В глазах Хандоги появилось осмысленное выражение, губы исказила гримаса, и сквозь зубы он процедил:
– К-какие еще переговоры? О чем?
– О помощи своей родине. Советская власть гарантирует вам не только жизнь, но и свободу выбора.
– A-а, я знаю цену ее слову, – отмахнулся Хандога. – У нее для таких, как я, есть только одно – пуля.
– Зря вы так, Михаил Петрович, – сохранял терпение Дервиш и зашел с другой стороны: – Авантюра, в которую вас втянули контрразведка Дулепова и японская разведка, обречена на провал.
– Какая авантюра?! О чем ты? Я ничего не знаю! – открещивался Хандога, но его глаза говорили другое: в них смешались изумление и ужас.

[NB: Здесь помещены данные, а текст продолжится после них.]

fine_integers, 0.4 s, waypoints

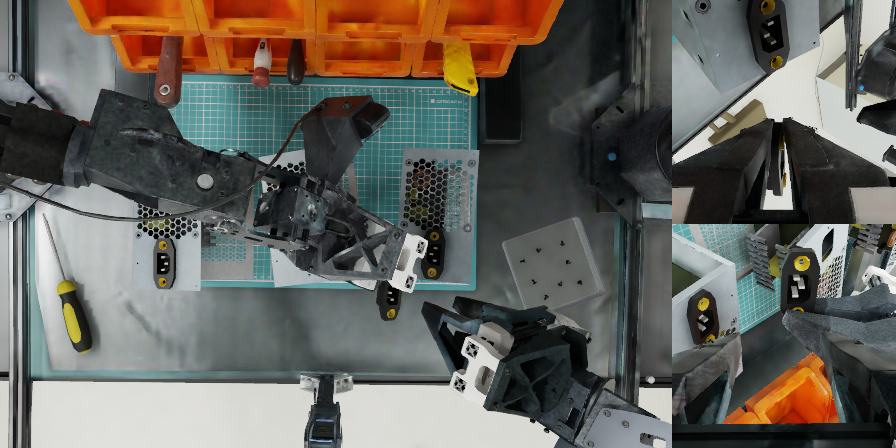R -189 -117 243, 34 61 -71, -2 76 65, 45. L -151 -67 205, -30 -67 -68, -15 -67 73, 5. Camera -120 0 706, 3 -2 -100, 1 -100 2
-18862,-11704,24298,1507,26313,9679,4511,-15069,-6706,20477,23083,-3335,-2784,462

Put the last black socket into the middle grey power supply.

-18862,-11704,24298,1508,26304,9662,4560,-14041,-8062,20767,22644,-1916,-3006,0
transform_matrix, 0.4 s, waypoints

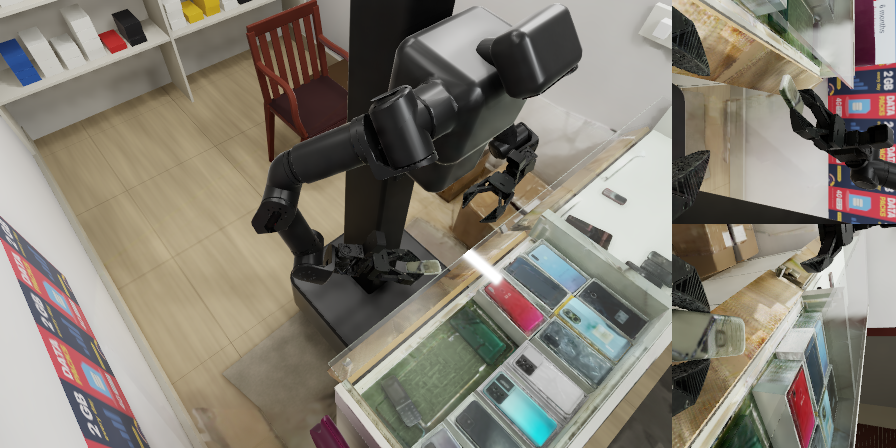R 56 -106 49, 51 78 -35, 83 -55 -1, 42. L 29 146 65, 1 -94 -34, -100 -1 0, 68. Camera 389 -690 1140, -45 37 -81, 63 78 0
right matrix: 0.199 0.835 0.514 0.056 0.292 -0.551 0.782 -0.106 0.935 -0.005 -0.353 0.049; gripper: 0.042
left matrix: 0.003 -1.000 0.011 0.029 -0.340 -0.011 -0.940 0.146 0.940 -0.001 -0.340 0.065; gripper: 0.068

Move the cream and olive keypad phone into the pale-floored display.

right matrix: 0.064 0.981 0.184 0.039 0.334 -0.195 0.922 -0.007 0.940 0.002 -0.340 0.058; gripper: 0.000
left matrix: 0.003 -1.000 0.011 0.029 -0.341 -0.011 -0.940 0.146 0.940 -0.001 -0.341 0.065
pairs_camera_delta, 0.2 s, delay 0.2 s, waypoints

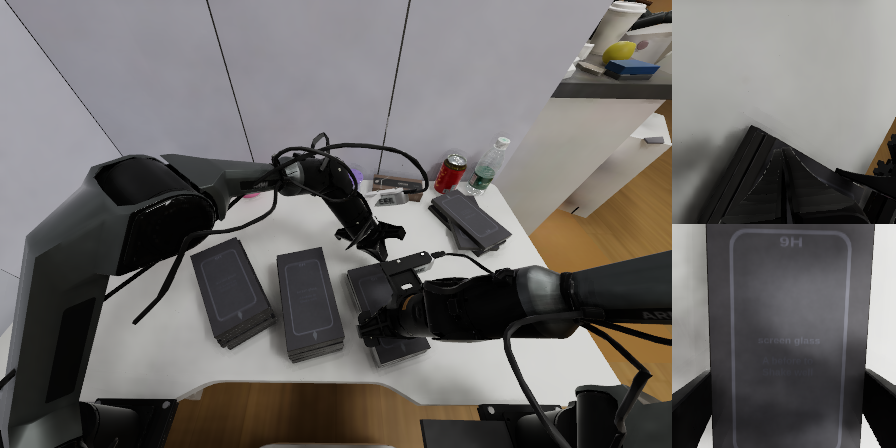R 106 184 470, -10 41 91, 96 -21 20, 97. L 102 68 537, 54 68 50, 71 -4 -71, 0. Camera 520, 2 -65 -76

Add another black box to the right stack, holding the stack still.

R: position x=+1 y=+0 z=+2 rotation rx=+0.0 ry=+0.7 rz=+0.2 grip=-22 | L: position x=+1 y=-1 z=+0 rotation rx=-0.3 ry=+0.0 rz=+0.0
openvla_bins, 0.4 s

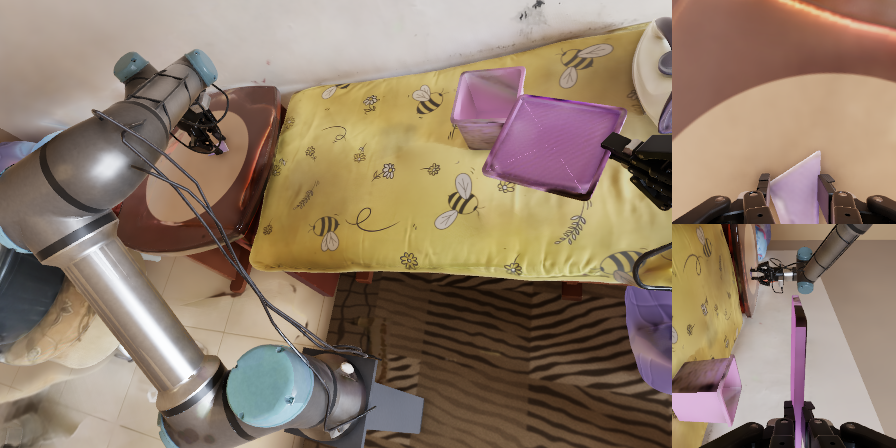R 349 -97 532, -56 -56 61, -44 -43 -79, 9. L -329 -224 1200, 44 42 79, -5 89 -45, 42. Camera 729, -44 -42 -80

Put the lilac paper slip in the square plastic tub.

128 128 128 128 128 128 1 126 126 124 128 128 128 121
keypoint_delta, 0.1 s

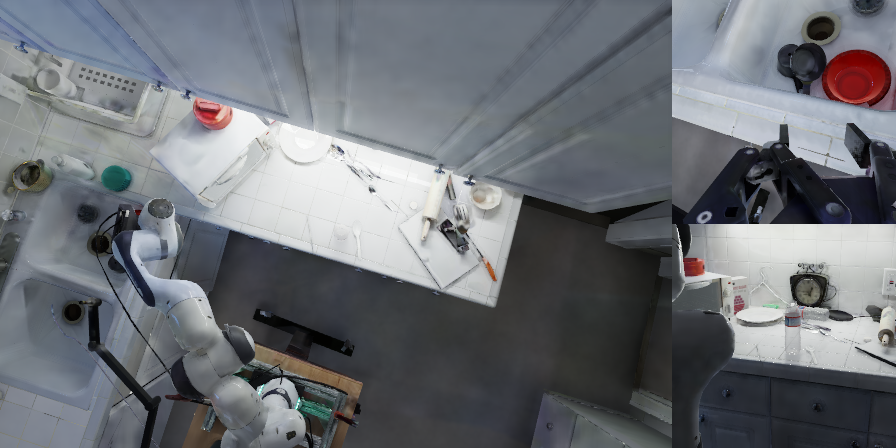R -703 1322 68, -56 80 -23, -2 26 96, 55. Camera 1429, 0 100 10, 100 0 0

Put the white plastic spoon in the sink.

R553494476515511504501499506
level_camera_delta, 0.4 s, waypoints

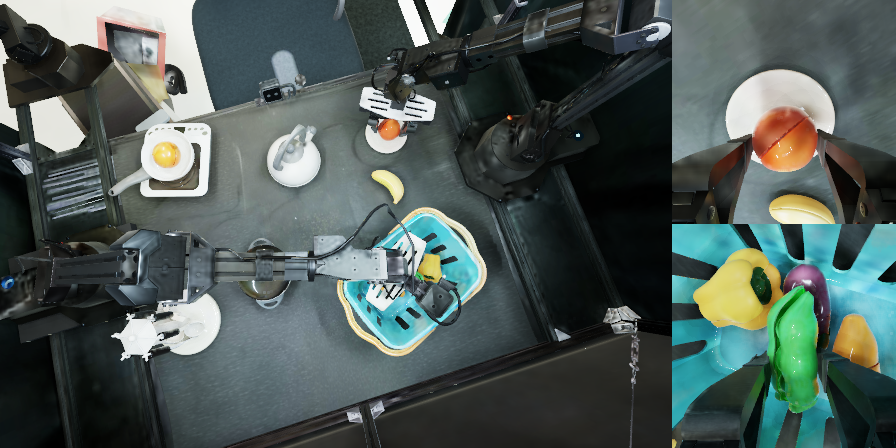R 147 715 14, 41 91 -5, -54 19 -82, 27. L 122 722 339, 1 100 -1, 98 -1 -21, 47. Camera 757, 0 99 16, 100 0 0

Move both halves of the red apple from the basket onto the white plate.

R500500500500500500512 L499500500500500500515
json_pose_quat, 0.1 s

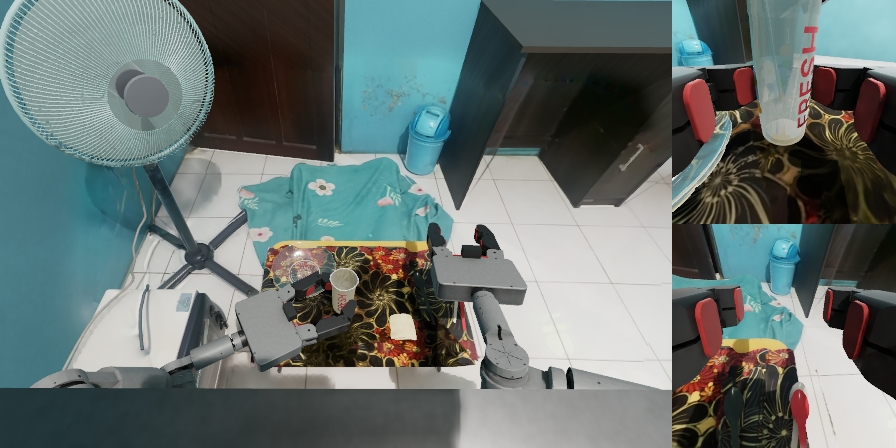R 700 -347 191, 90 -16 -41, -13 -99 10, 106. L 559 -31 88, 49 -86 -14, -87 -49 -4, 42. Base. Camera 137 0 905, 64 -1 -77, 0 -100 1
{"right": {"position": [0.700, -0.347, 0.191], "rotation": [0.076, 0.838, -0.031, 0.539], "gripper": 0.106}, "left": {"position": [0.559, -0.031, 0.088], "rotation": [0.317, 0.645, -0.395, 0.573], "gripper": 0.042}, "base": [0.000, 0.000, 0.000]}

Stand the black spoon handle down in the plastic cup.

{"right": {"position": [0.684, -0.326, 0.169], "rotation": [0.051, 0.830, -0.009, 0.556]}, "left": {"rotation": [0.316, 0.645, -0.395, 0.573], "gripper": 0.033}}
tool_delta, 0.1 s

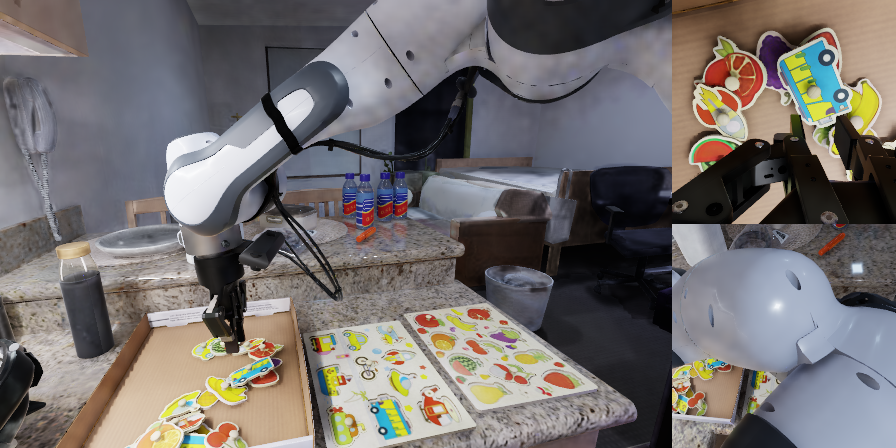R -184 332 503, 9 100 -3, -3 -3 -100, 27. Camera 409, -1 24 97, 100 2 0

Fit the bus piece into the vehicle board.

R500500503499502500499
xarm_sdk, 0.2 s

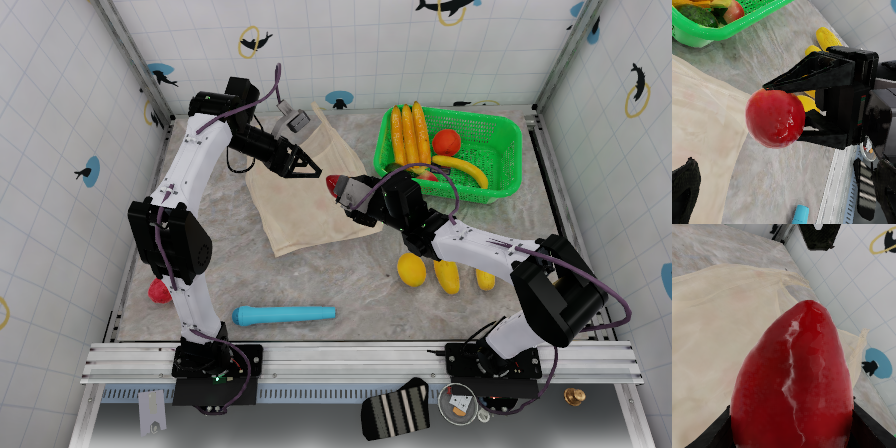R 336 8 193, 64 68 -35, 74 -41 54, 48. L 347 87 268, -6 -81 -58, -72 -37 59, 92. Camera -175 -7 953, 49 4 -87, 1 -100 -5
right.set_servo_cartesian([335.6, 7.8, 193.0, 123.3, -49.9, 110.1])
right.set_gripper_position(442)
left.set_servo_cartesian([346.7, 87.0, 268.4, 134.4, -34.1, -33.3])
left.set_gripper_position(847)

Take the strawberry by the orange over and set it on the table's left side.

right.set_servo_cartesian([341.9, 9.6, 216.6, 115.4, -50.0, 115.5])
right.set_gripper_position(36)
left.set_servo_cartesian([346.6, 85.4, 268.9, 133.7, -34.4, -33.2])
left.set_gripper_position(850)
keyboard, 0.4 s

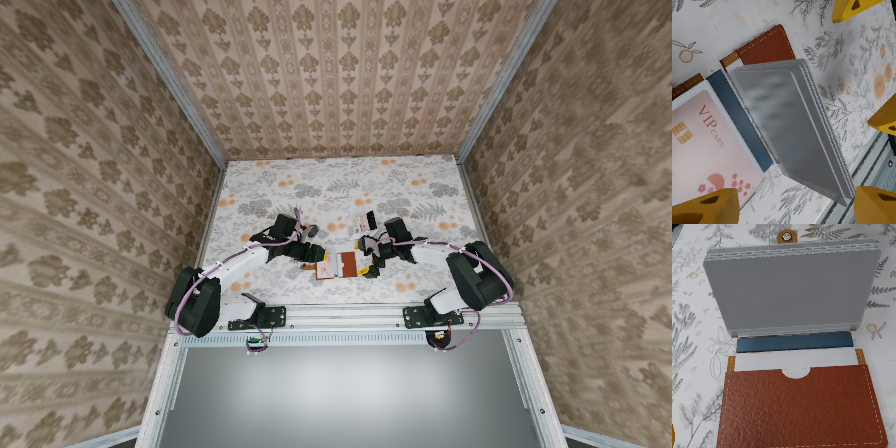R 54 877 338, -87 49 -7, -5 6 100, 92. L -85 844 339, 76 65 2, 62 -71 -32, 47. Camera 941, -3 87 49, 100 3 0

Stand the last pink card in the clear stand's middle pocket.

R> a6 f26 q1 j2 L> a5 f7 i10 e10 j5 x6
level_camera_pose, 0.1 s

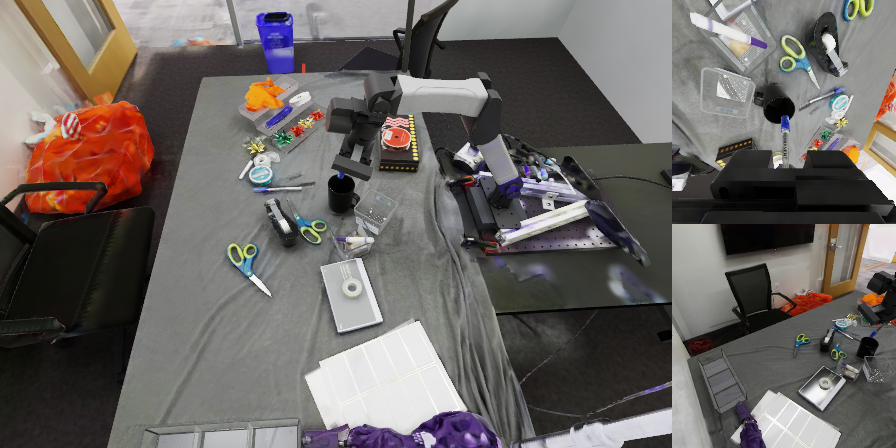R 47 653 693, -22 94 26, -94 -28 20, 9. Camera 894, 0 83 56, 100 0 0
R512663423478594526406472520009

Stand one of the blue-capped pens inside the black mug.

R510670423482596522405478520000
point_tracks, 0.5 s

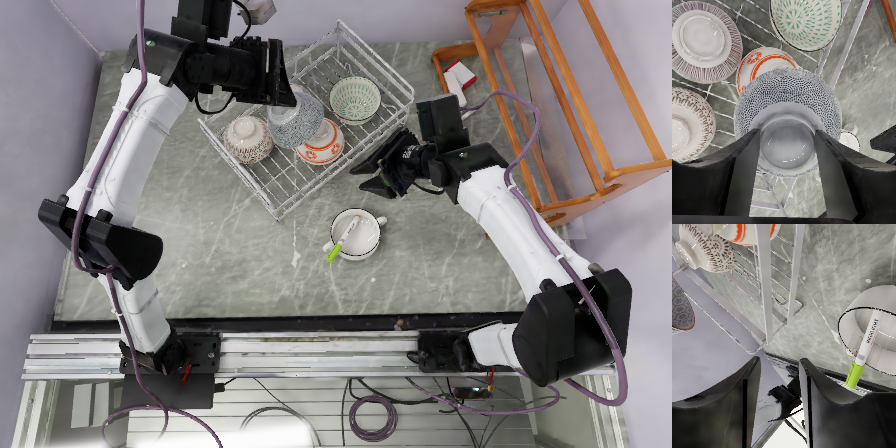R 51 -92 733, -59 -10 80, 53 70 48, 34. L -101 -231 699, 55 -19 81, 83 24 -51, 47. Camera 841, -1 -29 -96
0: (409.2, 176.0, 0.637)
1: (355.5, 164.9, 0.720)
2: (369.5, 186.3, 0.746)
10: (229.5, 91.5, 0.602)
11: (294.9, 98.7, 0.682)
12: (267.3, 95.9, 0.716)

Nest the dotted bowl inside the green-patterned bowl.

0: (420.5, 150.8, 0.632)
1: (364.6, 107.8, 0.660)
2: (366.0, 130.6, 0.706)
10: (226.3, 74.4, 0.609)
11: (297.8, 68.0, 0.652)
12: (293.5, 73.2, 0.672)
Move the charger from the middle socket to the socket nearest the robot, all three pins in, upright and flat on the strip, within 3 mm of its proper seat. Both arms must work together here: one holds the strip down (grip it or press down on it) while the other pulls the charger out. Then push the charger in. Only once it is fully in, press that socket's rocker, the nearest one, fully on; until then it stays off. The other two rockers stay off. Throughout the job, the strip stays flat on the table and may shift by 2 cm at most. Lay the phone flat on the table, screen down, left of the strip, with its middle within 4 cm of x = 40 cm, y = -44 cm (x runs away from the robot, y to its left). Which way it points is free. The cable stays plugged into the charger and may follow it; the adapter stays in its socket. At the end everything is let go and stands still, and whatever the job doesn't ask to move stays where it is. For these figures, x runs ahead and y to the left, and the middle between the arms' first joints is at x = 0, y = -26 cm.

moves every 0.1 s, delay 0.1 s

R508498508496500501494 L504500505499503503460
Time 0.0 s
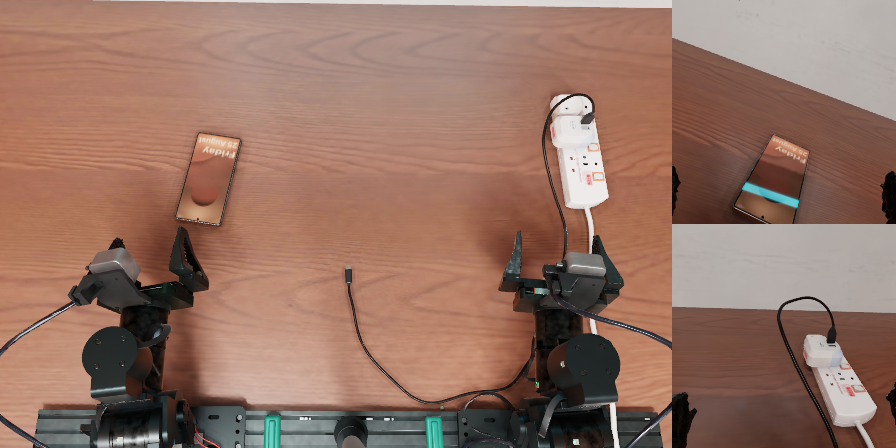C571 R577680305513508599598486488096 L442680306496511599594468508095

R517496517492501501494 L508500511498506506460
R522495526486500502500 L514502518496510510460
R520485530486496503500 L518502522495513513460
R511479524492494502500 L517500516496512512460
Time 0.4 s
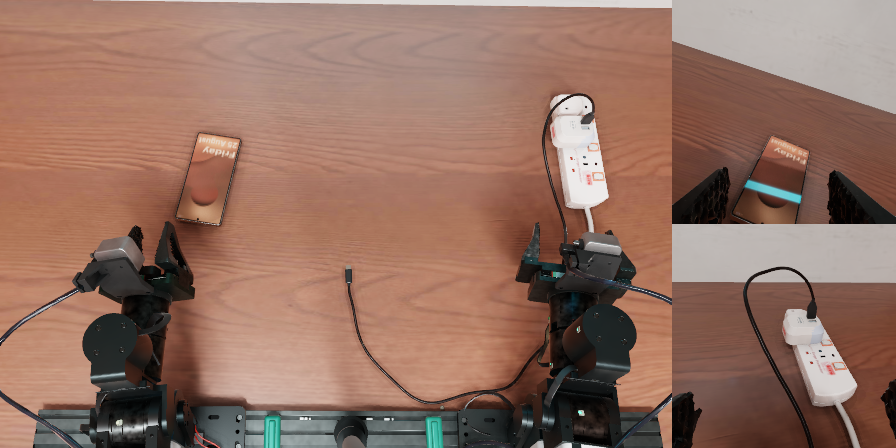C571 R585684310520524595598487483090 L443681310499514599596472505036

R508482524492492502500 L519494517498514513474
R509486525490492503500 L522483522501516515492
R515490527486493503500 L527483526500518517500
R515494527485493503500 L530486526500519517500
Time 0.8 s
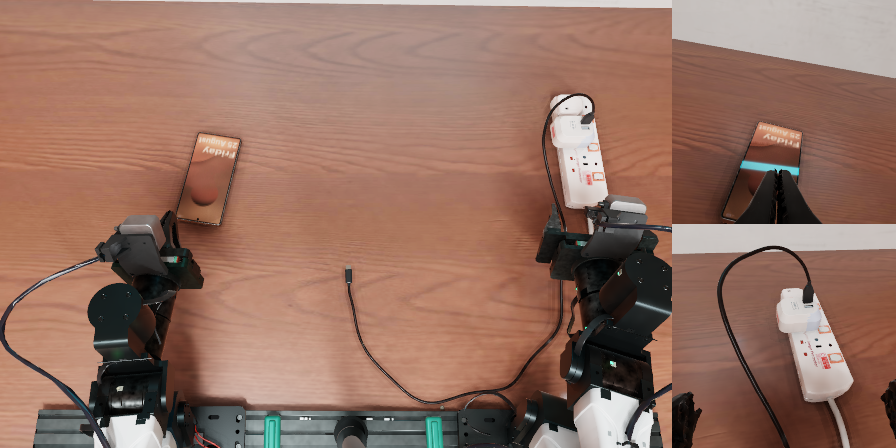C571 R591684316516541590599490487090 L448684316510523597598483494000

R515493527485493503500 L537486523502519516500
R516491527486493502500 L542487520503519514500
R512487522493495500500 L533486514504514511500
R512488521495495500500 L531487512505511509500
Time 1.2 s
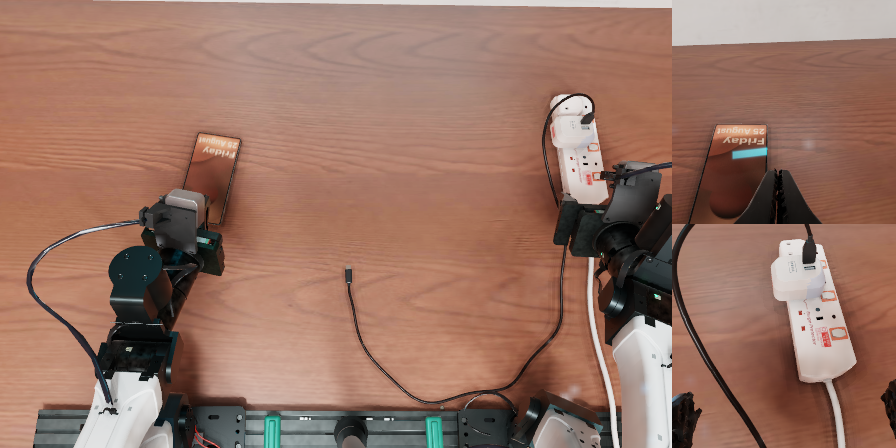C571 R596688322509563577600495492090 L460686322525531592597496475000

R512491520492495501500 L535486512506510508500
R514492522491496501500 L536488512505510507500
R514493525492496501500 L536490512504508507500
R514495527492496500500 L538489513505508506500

– Михаил Петрович, перестаньте дурака валять. Для нас не составляет тайны, чем вы и остальная банда занимаетесь в секретном лагере под Харбином. Того, что задумали Люшков и Угаки, мы не допустим. У вас есть шанс не только остаться в живых, но и вместе с семьей вернуться на родину.
– Не верю! Сторгую вам души боевых товарищей, а вы их к стенке, а потом и меня.
– Михаил Петрович, вот только не надо сгущать краски.
– Я сгущаю краски? Спросите у своего Люшкова, он вам расскажет, как ваша хваленая советская власть тысячами пускает в расход тех, кто за нее глотку драл.
– Нашли, кому верить.
– А кому же еще? Как-никак, а целый генерал.
– Сволочей везде хватает.
– Это не аргумент.
Ответ Хандоги и его позиция вынудили Дервиша искать к нему другие подходы. Он решил вернуться к прошлому, которое сделало их непримиримыми противниками, где мог находиться ключ сердцу Хандоги, и спросил:
– Михаил Петрович, а вы не задумывались над тем, почему большевики так легко смахнули в тартарары трехсотлетнюю монархию Романовых, а потом в тяжелейшей войне наголову разбили иностранных интервентов из 14-ти стран Антанты?
Вопрос озадачил Хандогу. Подумав, он ответил:
– Вы воспользовались ситуацией! Вы воспользовались невежеством народа, и он поддался на ваши демагогические лозунги!
– У Деникина, Колчака и всех остальных спасителей России лозунгов тоже хватало. А народ пошел за нами – большевиками, потому что за нами была правда.
– Страх перед красным террором, вот что им двигало.
– Террор? Ну, это, право, смешно. Народ пошел за нами не из-за страха. Мы освободили рабочего человека от эксплуатации, а крестьянину дали землю.
– Вы, вы обманули народ! – упрямо твердил Хандога. – Вы сговорились с германцем! Вы нанесли подлый удар в спину великой империи. Вы, большевики, забрали у меня все! Изуродовали всю мою жизнь! Заставили побираться на китайской помойке! А теперь хотите заставить предать тех, с кем я шел в атаку, кто делился со мной последним сухарем? Нет и еще раз нет! Лучше сразу убейте!
– Вот только не надо громких слов! – не поддался эмоциям Дервиш. Он сохранял ровный тон и, надеясь достучаться до разума Хандоги, предложил: – И все-таки, Михаил Петрович, задумайтесь: как так получилось, что народ, оболваненный армией попов, брошенный самодержавием гнить в окопах бессмысленной войны, нашел в себе силы не только вышвырнуть на свалку истории помазанника Божьего, но и вместе с нами – большевиками – выстоять в войне со всем остальным миром?
– Это все ваш Ленин и кучка жидов! Они задурили голову народу! Вы разрушили тысячелетнюю…
Здесь уже терпение иссякло у Ольшевского, и он бросил в лицо Хандоге:
– Поручик, кончай истерить! Ты же этот самый народ считал за бессловесное быдло!
– Что?! Ты кто такой чтобы мне тыкать?! – взвился Хандога.